Studi tentang penerapan pasal gratifikasi yang dianggap suap pada undang-undang tipikor
Lalola Easter (Pengarang)
Tersedia di:
Deskripsi
Bibliografi: halaman 65-66 ; Penerimaan hadiah atau gratifikasi bukan hal baru di Indonesia. Beberapa orang menganggapnya sebagai kultur imperatif yang tidak dapat dipisahkan dari kehidupan bermasyarakat. Banyak yang menganggap pemberian hadiah tersebut adalah sebuah kebiasaan dan kepatutan, terutama jika si penerima telah melakukan sesuatu yang dianggap membantu kepentingan pemberi.

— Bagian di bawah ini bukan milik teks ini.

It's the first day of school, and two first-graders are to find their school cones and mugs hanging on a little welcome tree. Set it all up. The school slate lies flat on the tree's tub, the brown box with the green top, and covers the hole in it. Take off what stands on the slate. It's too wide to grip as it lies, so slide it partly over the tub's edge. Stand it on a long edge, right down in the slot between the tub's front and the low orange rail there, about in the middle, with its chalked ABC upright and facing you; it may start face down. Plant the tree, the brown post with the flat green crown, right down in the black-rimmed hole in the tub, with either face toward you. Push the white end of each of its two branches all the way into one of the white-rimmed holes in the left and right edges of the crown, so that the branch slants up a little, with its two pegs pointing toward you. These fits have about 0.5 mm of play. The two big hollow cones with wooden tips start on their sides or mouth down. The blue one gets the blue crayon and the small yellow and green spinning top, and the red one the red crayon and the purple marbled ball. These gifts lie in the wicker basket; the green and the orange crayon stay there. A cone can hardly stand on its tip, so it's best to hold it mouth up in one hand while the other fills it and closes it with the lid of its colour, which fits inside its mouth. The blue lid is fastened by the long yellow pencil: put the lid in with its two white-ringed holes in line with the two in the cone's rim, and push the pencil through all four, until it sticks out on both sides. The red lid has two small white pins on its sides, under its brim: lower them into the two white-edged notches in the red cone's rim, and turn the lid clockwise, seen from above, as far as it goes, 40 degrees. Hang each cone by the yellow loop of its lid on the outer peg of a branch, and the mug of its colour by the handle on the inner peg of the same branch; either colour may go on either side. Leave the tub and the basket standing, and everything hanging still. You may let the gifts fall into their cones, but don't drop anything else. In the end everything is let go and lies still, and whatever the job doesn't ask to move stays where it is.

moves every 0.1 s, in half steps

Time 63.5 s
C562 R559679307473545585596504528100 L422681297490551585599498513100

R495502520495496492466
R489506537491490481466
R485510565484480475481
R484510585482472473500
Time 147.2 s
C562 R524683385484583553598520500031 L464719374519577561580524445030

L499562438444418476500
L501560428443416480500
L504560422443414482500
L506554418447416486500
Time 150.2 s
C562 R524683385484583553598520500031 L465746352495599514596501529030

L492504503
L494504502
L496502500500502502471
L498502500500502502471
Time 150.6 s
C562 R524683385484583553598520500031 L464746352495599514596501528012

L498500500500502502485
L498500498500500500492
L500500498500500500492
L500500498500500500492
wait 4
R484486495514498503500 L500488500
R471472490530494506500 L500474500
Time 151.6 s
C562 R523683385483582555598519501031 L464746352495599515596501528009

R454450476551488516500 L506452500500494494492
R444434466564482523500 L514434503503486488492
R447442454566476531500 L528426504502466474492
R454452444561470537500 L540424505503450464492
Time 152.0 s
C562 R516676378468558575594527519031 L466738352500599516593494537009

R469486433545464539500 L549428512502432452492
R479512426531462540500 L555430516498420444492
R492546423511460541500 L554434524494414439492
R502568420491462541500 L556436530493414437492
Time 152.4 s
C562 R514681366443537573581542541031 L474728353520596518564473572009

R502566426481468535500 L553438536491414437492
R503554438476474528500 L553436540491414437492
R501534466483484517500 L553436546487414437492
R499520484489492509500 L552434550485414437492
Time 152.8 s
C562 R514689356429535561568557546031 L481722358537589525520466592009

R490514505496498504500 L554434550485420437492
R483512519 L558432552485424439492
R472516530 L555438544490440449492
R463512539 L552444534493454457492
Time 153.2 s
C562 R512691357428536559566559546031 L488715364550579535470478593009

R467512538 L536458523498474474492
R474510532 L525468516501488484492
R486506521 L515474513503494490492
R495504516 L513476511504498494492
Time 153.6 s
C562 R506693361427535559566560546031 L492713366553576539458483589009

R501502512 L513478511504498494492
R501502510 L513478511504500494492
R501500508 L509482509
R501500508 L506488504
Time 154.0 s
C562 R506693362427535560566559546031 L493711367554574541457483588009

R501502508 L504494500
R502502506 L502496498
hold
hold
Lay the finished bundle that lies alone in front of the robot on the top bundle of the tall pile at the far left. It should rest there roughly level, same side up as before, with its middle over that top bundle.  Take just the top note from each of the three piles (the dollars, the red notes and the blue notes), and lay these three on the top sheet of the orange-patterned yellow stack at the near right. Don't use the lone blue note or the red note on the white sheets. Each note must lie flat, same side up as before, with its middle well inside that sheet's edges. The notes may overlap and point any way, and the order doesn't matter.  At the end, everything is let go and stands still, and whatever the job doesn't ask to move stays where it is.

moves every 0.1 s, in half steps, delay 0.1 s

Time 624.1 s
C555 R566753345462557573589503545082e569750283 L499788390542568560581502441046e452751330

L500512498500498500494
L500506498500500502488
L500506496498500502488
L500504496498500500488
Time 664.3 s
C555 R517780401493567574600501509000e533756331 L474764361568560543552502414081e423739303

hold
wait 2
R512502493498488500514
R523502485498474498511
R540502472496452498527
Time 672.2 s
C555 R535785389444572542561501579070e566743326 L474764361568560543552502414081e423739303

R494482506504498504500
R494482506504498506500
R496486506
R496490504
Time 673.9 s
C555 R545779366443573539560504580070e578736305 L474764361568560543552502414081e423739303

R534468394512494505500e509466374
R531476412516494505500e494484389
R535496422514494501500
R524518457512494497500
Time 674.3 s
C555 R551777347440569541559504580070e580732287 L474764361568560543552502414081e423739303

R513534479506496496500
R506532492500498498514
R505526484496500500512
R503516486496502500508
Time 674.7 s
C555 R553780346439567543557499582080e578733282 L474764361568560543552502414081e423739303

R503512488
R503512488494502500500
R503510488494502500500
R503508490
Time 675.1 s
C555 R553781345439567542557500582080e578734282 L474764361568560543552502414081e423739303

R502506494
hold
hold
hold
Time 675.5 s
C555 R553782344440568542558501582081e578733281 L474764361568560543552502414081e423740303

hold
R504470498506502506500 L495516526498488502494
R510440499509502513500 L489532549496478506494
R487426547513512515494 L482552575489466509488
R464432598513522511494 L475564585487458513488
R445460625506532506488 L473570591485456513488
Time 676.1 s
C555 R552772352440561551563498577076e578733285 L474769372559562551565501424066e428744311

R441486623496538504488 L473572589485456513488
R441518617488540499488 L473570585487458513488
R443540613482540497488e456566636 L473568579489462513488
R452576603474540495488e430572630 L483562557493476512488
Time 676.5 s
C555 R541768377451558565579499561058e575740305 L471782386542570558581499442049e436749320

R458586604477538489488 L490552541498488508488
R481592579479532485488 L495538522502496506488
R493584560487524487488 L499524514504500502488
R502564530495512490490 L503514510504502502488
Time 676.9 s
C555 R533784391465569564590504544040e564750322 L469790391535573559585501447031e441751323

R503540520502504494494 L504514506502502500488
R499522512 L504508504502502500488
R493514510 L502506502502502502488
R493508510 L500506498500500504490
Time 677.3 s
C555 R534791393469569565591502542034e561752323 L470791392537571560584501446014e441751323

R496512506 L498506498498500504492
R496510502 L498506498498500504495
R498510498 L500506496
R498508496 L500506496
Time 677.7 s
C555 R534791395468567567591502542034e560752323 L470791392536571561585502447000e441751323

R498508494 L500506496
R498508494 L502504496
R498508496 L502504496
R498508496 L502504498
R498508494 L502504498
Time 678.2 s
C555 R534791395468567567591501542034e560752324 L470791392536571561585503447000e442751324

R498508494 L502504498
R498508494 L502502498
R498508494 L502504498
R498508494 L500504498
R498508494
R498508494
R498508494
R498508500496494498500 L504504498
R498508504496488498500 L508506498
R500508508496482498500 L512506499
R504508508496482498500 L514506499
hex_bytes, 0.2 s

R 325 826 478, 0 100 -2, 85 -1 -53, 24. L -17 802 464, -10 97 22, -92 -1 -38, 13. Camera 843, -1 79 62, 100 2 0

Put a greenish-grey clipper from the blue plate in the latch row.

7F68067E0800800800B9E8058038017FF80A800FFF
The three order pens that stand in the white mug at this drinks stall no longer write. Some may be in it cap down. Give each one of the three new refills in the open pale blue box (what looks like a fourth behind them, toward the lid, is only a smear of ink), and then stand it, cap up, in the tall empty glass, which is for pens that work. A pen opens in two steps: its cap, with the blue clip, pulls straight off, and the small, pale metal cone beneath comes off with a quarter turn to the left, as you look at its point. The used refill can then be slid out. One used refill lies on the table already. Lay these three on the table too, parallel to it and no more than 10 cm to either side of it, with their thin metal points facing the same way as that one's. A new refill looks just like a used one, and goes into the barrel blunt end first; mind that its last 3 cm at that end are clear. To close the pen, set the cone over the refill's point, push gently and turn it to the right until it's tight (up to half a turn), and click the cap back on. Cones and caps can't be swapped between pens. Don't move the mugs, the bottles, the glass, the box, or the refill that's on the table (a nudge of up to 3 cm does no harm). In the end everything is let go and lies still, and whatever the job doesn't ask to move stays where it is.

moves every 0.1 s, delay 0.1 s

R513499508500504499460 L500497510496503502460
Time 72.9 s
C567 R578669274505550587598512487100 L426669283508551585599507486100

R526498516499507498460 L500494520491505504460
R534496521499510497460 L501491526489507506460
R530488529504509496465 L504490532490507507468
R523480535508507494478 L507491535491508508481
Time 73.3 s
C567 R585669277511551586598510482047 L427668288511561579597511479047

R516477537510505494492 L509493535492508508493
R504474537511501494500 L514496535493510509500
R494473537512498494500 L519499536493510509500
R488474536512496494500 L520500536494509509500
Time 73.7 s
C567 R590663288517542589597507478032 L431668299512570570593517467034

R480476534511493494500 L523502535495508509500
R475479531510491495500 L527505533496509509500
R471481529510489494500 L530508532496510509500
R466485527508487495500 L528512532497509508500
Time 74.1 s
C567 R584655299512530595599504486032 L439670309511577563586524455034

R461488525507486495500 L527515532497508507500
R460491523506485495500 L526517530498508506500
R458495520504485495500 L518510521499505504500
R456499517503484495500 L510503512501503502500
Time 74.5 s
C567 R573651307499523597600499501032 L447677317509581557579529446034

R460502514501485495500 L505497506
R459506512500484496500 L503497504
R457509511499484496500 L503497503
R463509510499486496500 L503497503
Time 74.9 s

Pasal gratifikasi yang dianggap suap kemudian dirumuskan sebagai respon atas perilaku pegawai publik yang kerap menerima hadiah atas pelayanan yang dilakukannya.Yang perlu diwaspadai dari bentuk-bentuk pemberian seperti ini adalah upaya tanam budi yang dapat ditagih di kemudian hari. Selain itu, semangat pembentukan pasal ini adalah untuk menjerat pegawai publik yang memiliki kekayaan yang tidak sesuai dengan profil pendapatan resminya.Itulah mengapa ada kewajiban pembalikan beban pembuktian bagi penerima gratifikasi. Kajian dengan judul, “Penerapan Pasal Gratifikasi yang Dianggap Suap dalam Undang-Undang Tipikor” ini dilakukan untuk mencari tahu permasalahan penerapan pasal gratifikasi yang dianggap suap pada Undang-Undang Tipikor. Berdasarkan permasalahan tersebut, kajian ini juga sekaligus merumuskan alternatif pasal gratifikasi yang dapat dijadikan masukan dalam Perumusan RUU Tipikor sebagai rekomendasinya. ICW bersama YLBHI dan LBH Surabaya melakukan serangkaian kegiatan dalam mengkaji hal ini.